I was never really a donut person before I went paleo, but for some reason, those little gluten-filled bastards always sound soooo amazing every time I see them now! I was scrolling through pinterest the other day and saw the most drool-worthy picture of a grilled donut, and I knew that I HAD to make one asap.
Oh no, that ain’t it though. On the Buzzfeed link that the grilled donut was on, there was also this thing called a spudnut. At first I was like…”tf?”, but then I looked it up and found out that a spudnut is a donut that uses potato flour or mashed potatoes. Hmm..sounds gluten free…but they typically are not. Bummer. SO I MADE THEM MYSELF…duh! and filled them with ice cream. YUM. The grilling and ice cream are totally optional but TOTALLY recommended if I do say so myself.

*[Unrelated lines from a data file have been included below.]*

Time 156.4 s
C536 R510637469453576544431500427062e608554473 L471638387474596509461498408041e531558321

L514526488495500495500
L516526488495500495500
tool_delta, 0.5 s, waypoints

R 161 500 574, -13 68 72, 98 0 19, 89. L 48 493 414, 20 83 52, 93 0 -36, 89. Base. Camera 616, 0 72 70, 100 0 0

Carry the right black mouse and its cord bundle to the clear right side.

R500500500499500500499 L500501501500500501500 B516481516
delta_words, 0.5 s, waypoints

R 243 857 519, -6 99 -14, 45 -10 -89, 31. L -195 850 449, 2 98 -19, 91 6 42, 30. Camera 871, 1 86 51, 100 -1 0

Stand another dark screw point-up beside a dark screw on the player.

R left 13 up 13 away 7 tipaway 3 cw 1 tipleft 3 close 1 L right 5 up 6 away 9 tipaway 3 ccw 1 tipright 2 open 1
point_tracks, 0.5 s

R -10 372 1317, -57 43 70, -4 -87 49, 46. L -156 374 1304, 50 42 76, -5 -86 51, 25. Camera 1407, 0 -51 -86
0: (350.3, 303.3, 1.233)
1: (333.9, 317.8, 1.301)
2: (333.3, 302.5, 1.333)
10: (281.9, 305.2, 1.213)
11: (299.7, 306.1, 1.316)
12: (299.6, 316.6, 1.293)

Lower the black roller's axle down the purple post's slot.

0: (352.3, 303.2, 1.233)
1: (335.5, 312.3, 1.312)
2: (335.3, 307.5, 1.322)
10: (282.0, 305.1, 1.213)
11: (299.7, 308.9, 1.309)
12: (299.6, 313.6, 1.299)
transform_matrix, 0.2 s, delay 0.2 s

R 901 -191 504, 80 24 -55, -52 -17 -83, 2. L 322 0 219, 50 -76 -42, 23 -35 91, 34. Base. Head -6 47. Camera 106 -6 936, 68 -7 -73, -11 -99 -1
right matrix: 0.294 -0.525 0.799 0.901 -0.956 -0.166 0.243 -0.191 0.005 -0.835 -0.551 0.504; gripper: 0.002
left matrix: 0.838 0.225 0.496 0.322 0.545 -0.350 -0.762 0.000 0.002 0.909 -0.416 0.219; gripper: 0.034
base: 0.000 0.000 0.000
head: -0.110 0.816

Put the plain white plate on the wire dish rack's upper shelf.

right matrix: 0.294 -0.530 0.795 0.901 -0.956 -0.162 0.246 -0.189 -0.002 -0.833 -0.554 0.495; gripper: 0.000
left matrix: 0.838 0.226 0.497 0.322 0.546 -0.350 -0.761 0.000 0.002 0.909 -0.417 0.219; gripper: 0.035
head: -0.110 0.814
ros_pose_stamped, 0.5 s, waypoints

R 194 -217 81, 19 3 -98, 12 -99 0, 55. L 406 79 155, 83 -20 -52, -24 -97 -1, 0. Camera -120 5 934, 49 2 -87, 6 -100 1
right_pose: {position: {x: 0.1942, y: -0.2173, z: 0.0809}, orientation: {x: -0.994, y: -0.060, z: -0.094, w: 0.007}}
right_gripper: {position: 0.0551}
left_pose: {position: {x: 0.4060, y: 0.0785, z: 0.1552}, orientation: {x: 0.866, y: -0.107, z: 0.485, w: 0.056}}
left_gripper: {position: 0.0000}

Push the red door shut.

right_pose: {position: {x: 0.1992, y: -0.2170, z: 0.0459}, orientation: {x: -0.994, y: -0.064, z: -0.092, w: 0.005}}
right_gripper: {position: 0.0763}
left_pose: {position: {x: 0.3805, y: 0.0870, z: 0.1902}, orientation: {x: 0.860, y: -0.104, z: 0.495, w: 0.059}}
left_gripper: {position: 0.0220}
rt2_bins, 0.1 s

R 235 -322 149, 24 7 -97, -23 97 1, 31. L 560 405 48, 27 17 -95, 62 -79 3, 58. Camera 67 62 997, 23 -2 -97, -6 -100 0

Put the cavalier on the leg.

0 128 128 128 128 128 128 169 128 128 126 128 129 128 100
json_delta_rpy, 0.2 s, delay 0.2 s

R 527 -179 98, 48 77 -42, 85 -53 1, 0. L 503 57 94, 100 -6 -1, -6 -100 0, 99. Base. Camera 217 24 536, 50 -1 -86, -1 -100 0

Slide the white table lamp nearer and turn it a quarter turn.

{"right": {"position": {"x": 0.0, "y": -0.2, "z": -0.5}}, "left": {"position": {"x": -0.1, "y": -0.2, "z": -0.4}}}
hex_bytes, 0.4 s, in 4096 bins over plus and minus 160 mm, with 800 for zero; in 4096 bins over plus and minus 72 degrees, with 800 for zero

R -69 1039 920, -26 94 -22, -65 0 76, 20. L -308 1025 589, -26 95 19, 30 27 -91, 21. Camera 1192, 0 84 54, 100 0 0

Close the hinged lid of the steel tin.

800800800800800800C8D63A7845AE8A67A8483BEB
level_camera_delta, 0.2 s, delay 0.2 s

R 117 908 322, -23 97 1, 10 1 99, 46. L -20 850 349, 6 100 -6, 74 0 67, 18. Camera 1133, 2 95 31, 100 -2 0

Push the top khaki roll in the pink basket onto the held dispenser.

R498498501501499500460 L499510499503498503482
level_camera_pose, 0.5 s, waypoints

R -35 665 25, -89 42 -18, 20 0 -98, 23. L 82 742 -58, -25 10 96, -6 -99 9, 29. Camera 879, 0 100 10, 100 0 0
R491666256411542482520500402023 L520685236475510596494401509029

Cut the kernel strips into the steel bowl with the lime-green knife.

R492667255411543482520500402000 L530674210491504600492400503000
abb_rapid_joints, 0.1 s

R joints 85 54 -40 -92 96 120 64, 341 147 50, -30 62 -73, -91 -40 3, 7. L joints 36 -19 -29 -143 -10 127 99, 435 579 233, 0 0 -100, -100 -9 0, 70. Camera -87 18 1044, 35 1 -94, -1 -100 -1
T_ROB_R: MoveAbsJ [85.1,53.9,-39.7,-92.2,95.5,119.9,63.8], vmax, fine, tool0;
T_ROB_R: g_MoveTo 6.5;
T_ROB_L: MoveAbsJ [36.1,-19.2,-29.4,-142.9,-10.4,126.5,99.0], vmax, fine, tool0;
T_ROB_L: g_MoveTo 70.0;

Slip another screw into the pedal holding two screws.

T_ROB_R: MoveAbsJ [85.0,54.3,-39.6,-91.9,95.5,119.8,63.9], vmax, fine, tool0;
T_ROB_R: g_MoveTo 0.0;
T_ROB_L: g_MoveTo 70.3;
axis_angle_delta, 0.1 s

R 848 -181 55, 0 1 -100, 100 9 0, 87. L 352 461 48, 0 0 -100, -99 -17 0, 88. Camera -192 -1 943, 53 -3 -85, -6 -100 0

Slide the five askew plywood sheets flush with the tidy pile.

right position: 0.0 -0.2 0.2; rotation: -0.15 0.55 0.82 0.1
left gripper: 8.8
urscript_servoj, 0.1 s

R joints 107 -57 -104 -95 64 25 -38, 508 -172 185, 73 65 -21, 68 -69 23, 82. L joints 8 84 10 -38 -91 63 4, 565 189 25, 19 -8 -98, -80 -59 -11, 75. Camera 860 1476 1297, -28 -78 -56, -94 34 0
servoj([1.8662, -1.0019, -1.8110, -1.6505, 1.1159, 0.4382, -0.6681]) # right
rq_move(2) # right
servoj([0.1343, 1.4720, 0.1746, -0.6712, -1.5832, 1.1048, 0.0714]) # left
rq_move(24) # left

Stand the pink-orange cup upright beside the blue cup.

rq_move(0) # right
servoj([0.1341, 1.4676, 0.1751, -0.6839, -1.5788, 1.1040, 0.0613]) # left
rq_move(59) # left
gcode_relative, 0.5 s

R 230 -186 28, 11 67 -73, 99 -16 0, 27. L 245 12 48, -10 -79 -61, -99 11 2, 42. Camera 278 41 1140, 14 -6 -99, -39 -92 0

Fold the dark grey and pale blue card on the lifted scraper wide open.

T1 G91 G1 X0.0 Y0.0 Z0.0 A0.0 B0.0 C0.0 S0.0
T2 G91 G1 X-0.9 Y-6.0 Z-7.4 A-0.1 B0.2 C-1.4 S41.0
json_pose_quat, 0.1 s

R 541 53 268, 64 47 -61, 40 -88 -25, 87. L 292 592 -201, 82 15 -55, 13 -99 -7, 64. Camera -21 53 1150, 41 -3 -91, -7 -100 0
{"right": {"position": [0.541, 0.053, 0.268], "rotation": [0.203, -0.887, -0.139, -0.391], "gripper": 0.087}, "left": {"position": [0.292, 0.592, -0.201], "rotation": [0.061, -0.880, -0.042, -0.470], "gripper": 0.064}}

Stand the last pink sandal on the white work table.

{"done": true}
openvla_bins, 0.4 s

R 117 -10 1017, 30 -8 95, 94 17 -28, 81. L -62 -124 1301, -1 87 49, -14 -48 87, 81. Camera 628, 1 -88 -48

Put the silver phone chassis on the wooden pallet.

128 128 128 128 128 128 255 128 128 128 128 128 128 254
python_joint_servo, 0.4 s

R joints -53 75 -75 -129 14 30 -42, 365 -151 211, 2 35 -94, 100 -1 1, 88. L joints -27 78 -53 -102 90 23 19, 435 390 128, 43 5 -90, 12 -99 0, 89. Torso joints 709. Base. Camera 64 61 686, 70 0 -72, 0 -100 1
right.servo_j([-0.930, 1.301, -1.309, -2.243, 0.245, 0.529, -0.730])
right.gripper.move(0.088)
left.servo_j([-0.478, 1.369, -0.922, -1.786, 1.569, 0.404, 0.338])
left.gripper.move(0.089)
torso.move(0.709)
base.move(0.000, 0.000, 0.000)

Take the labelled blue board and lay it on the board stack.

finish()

These guys are the most delicious things ever, and they’re the perfect way to celebrate NATIONAL DONUT DAY (aka best holiday ever)!!! (aka that’s what I say about every food holiday) :-/
Enjoy guys!!
Spudnuts (Potato Donuts)
yields: 15 donuts prep time: 10 minutes cook time: 25 minutes
Ingredients:
- 1 cup coconut oil, for frying
- 3 eggs
- 3/4 cup coconut or maple sugar
- 3 Tablespoons shortening or coconut oil
- 1 teaspoon vanilla
- 1 1/4 cup mashed potatoes**
- 2 cups rice flour (or 1 cup tapioca starch and 1 cup almond flour)**
- 4 teaspoons baking powder
- 1 teaspoon cinnamon
- optional: one cup sugar (coconut, maple, or cane) mixed with one teaspoon cinnamon, for coating
- optional: 2-3 cups vanilla ice cream (you can follow the recipe below or use any ice cream you’d like!)
Instructions:
- In a large mixing bowl with a hand mixer or in a kitchen stand mixer, beat eggs. Gradually add coconut sugar and continue mixing until pale yellow. Add vanilla and shortening and beat well.
- Once the liquid mixture is fully combined, add the mashed potatoes.
- In a separate bowl, combine the flour, baking powder, and cinnamon. Gradually add the egg and potato mixture to the dry mixture with a wooden spoon until a ball forms.
- Wrap the ball of dough in plastic wrap and refrigerate for at least 2 hours.
- Heat the coconut oil in a large, hollow pan to 360°F.
- Remove dough from the refrigerator and roll into discs about 1/3 inch high.
- Add the donuts to the hot oil and cook 1-2 minutes on each side, until lightly brown.
- If you are coating the donuts with cinnamon sugar, place the cinnamon and sugar in a bowl. Remove the donuts from the pan and place them directly into the sugar, spinning them around until they are coated. Place on a plate lined with a paper towel to cool. If you do not want to coat them in sugar, simply place them on the paper towel to cool.
- This step is optional, but HIGHLY recommended :-) Cut the donuts in half horizontally (hamburger style, folks) and fill them with vanilla ice cream! (recipe below)
*For the mashed potatoes, I simply peeled two russet potatoes and boiled them in water until they were super tender. Drained the water and mashed.
**If you decide to make these grain free by using almond flour and coconut flour, the batter will be much more runny. After refrigeration, it will be able to form a ball, but it is diffucult to make it into a donut shape.
Creamy Dairy-Free Vanilla Ice Cream
yields: approx. 3 cups prep time: 15 minutes
Ingredients
- 2-14oz. cans coconut milk
- ½ cup honey or maple syrup
- ¼ teaspoon salt
- 2 Tablespoons arrowroot or tapioca starch
- 1 ½ teaspoons vanilla
Instructions:
- Combine 1/2 cup of the coconut milk with the arrowroot/tapioca starch and set aside.
- Combine remaining coconut milk with sweetener and salt in saucepan. Put on stove on medium low heat until sweetener dissolves.
- Pour tapioca mixture into hot coconut milk mixture and whisk to combine. Increase heat to medium and stir occasionally until thick, approximately 6-8 minutes.
- Remove from heat and add vanilla
- Place mixture in a container, cover with plastic wrap and a lid, and refrigerate for 4hrs-3 days.
- Once refrigerated, place the mixture in an ice cream mixture, following its directions. Store the ice cream in a container in the freezer, covered with parchment paper, for up to two weeks.